Spam in Chinese is problematic for traditional content-filtering anti-spam engines for several reasons:
- Chinese characters are “double-byte”, as opposed to “single-byte” like non-Asian languages. The second byte is due to the fact that one byte isn’t enough to transmit all the necessary information since the alphabet is so much larger than western languages like, for example, English. Most content-filters were designed to work on single-byte languages, and choke when it comes to double-byte.
- There are no spaces between words in Chinese. A word may be made up of several Chinese characters, however the characters around it may also have a meaning in conjunction with those other characters. A spam filter may “read into” certain phrases that were not intended. A reader of Chinese will figure out the meaning based on the context; content-based spam filters with dictionaries of good & bad words are not that smart.

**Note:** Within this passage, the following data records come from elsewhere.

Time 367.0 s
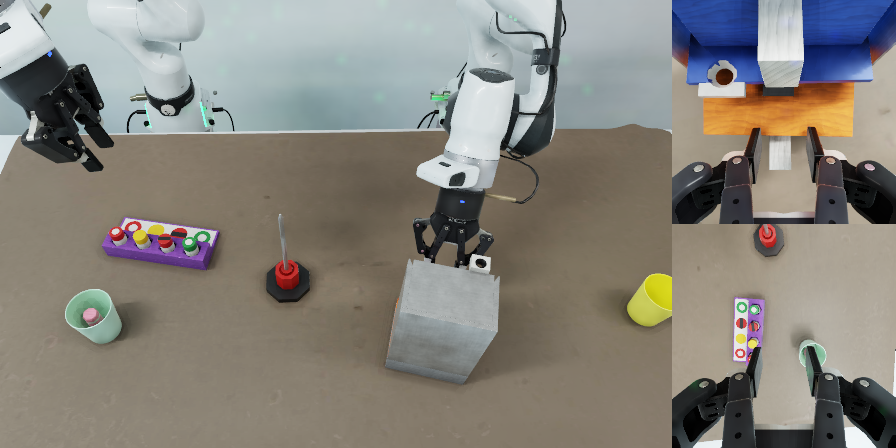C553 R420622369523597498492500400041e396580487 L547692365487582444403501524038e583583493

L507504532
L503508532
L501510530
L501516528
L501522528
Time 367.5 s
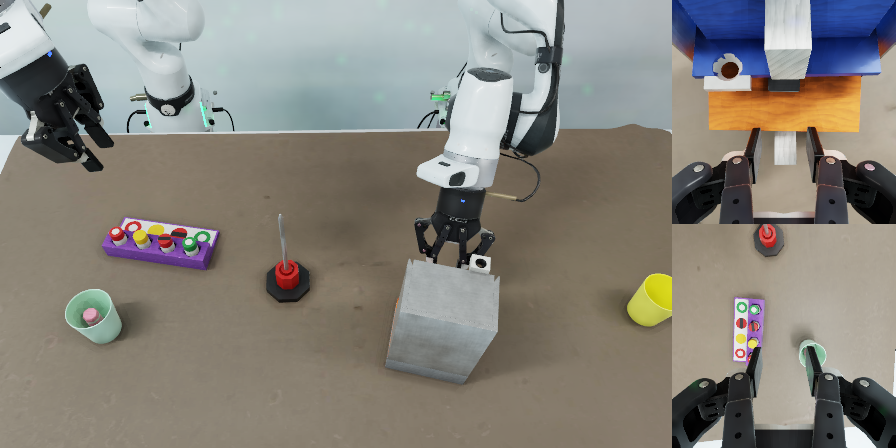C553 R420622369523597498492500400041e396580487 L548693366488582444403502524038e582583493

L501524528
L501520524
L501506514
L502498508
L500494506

- Chinese can be written vertically, as opposed to other languages which are written horizontally. Content-filters are typically designed to scan words from left to right, and then down. Vertical writing will simply appear as gibberish to a content-filter that is scanning it left to right. (I won’t even get into the right/left; left/right issue, since Hebrew and Arabic are written right to left…another thing altogether.)
A while back, Commtouch’s CTO Amir Lev wrote a paper for Virus Bulletin that delves into the issue of international spam, and how different languages and even cultures affect spam filtering around the globe. That was nearly two years ago, and at that time, he wrote that:
It is worth mentioning that Japanese and Chinese can also have a vertical orientation; however this layout is typically not used for computers, since it is not practical.
At that time, in 2006, we had not seen spam written vertically. Now I may be getting paranoid, but are spammers reading our old, esoteric journal articles, for ideas? Because… this week Commtouch has identified an outbreak of vertical Chinese spam!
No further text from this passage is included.